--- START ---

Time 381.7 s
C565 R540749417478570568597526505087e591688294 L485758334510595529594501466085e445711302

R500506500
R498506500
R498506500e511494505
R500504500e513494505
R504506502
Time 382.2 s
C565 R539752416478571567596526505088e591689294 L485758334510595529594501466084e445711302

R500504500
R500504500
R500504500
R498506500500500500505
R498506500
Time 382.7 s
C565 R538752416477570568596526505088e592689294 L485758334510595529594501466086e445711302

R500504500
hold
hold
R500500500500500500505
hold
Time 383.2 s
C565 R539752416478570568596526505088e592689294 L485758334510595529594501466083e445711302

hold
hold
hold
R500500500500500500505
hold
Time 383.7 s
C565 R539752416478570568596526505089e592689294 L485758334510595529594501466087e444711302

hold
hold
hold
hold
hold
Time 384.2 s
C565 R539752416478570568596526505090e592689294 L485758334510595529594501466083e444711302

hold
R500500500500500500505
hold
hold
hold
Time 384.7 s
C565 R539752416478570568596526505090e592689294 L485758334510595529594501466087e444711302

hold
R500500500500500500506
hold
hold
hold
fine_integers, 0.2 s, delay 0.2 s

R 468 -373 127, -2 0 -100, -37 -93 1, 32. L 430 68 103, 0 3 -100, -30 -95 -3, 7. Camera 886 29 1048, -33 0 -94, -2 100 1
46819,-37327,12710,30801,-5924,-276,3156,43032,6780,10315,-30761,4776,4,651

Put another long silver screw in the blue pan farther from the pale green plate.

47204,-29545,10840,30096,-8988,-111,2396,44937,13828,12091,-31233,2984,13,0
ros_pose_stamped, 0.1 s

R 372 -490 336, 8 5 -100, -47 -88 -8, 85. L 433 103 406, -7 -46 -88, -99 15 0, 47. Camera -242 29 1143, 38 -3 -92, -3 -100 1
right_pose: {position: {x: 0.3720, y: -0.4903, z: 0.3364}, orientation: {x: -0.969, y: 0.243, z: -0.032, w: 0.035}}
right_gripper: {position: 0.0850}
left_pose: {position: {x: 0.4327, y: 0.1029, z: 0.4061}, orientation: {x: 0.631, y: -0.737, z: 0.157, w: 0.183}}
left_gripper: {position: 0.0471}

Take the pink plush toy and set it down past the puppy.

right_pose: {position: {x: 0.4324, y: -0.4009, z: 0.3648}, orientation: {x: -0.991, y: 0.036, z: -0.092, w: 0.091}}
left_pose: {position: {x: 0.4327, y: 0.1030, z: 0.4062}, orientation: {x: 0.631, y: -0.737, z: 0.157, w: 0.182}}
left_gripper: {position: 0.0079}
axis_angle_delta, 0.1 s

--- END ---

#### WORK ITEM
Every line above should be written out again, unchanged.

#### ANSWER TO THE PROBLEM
Time 381.7 s
C565 R540749417478570568597526505087e591688294 L485758334510595529594501466085e445711302

R500506500
R498506500
R498506500e511494505
R500504500e513494505
R504506502
Time 382.2 s
C565 R539752416478571567596526505088e591689294 L485758334510595529594501466084e445711302

R500504500
R500504500
R500504500
R498506500500500500505
R498506500
Time 382.7 s
C565 R538752416477570568596526505088e592689294 L485758334510595529594501466086e445711302

R500504500
hold
hold
R500500500500500500505
hold
Time 383.2 s
C565 R539752416478570568596526505088e592689294 L485758334510595529594501466083e445711302

hold
hold
hold
R500500500500500500505
hold
Time 383.7 s
C565 R539752416478570568596526505089e592689294 L485758334510595529594501466087e444711302

hold
hold
hold
hold
hold
Time 384.2 s
C565 R539752416478570568596526505090e592689294 L485758334510595529594501466083e444711302

hold
R500500500500500500505
hold
hold
hold
Time 384.7 s
C565 R539752416478570568596526505090e592689294 L485758334510595529594501466087e444711302

hold
R500500500500500500506
hold
hold
hold
fine_integers, 0.2 s, delay 0.2 s

R 468 -373 127, -2 0 -100, -37 -93 1, 32. L 430 68 103, 0 3 -100, -30 -95 -3, 7. Camera 886 29 1048, -33 0 -94, -2 100 1
46819,-37327,12710,30801,-5924,-276,3156,43032,6780,10315,-30761,4776,4,651

Put another long silver screw in the blue pan farther from the pale green plate.

47204,-29545,10840,30096,-8988,-111,2396,44937,13828,12091,-31233,2984,13,0
ros_pose_stamped, 0.1 s

R 372 -490 336, 8 5 -100, -47 -88 -8, 85. L 433 103 406, -7 -46 -88, -99 15 0, 47. Camera -242 29 1143, 38 -3 -92, -3 -100 1
right_pose: {position: {x: 0.3720, y: -0.4903, z: 0.3364}, orientation: {x: -0.969, y: 0.243, z: -0.032, w: 0.035}}
right_gripper: {position: 0.0850}
left_pose: {position: {x: 0.4327, y: 0.1029, z: 0.4061}, orientation: {x: 0.631, y: -0.737, z: 0.157, w: 0.183}}
left_gripper: {position: 0.0471}

Take the pink plush toy and set it down past the puppy.

right_pose: {position: {x: 0.4324, y: -0.4009, z: 0.3648}, orientation: {x: -0.991, y: 0.036, z: -0.092, w: 0.091}}
left_pose: {position: {x: 0.4327, y: 0.1030, z: 0.4062}, orientation: {x: 0.631, y: -0.737, z: 0.157, w: 0.182}}
left_gripper: {position: 0.0079}
axis_angle_delta, 0.1 s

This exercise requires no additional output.